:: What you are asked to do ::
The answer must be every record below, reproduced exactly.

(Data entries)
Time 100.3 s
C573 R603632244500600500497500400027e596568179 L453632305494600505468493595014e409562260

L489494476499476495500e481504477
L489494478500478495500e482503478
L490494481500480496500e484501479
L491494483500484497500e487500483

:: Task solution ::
Time 100.3 s
C573 R603632244500600500497500400027e596568179 L453632305494600505468493595014e409562260

L489494476499476495500e481504477
L489494478500478495500e482503478
L490494481500480496500e484501479
L491494483500484497500e487500483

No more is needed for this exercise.